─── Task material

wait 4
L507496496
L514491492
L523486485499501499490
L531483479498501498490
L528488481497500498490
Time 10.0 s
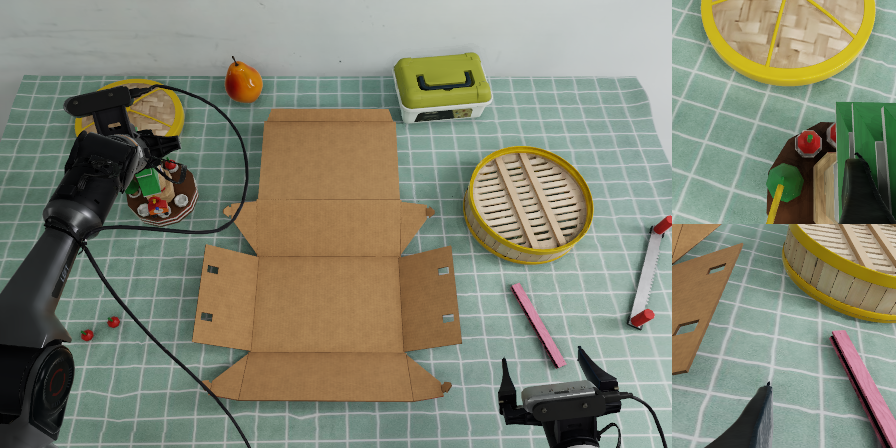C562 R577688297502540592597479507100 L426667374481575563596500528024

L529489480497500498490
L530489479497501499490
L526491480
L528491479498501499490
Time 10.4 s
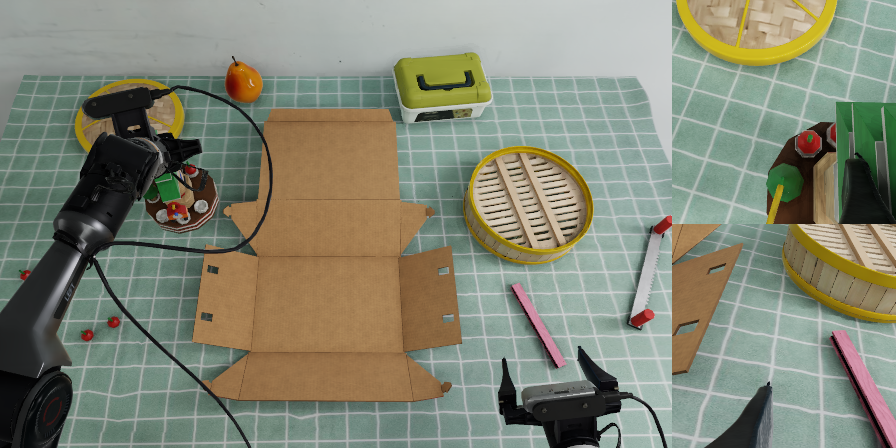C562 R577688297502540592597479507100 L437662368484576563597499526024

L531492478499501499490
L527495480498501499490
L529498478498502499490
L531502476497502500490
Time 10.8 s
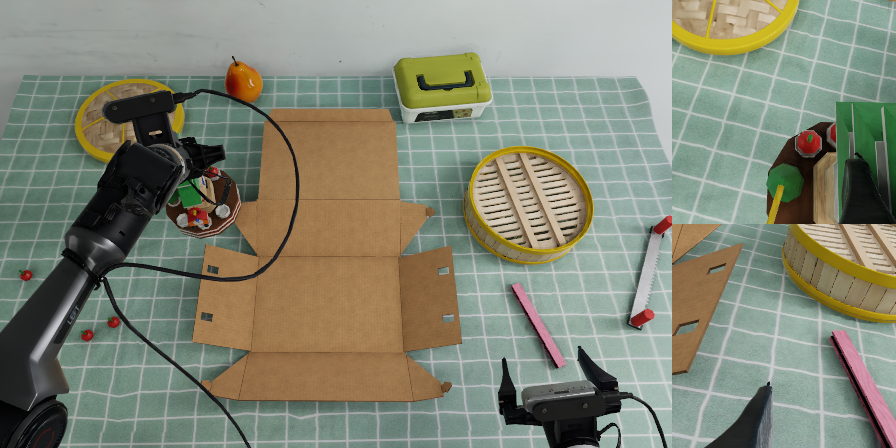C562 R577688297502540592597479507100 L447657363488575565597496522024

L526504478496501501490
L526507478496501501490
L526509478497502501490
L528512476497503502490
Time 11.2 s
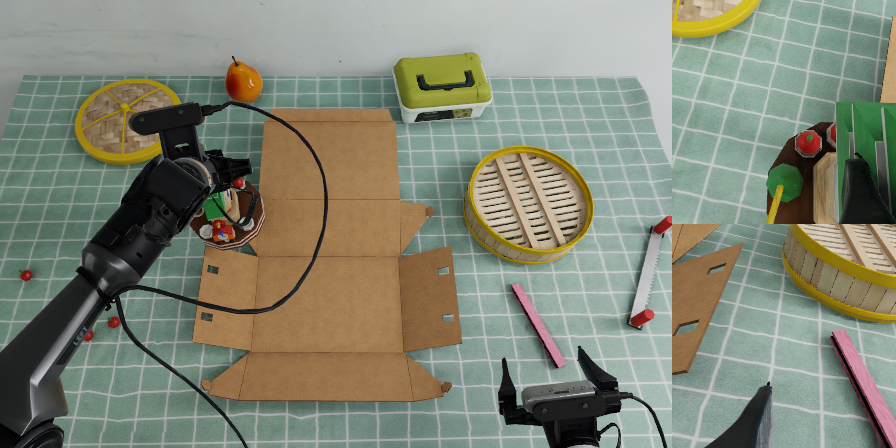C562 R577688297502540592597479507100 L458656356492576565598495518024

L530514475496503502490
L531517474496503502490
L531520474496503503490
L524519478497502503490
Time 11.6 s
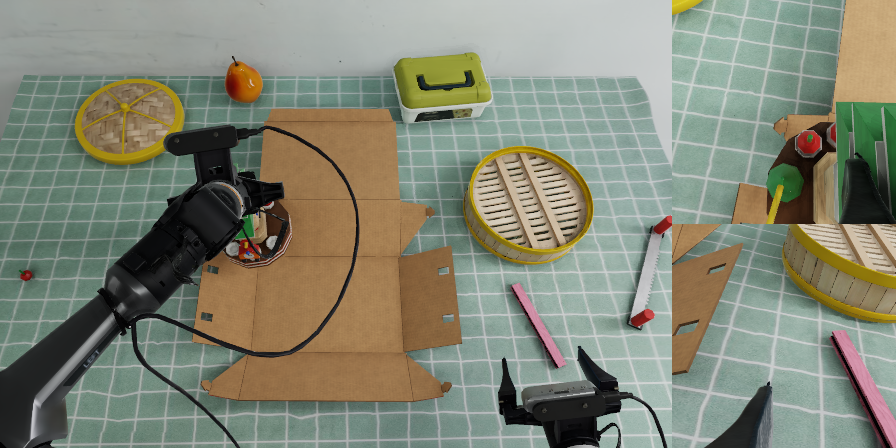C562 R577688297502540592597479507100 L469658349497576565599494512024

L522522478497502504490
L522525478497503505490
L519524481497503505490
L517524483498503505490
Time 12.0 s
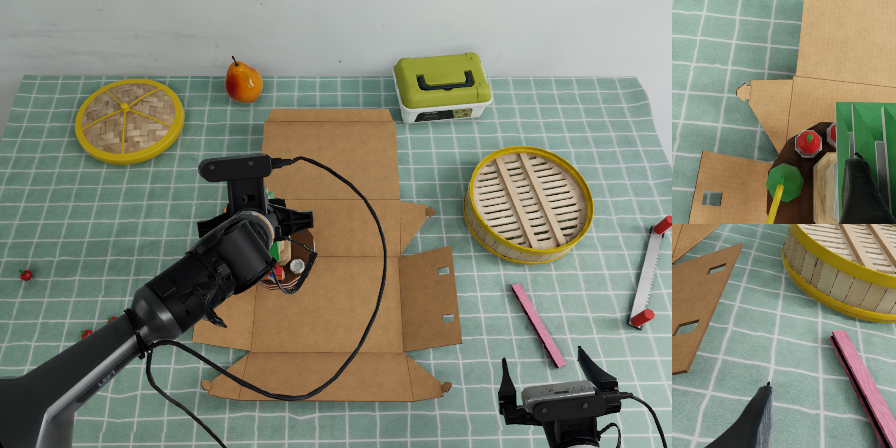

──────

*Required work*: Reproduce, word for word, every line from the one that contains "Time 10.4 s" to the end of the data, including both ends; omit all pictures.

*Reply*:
Time 10.4 s
C562 R577688297502540592597479507100 L437662368484576563597499526024

L531492478499501499490
L527495480498501499490
L529498478498502499490
L531502476497502500490
Time 10.8 s
C562 R577688297502540592597479507100 L447657363488575565597496522024

L526504478496501501490
L526507478496501501490
L526509478497502501490
L528512476497503502490
Time 11.2 s
C562 R577688297502540592597479507100 L458656356492576565598495518024

L530514475496503502490
L531517474496503502490
L531520474496503503490
L524519478497502503490
Time 11.6 s
C562 R577688297502540592597479507100 L469658349497576565599494512024

L522522478497502504490
L522525478497503505490
L519524481497503505490
L517524483498503505490
Time 12.0 s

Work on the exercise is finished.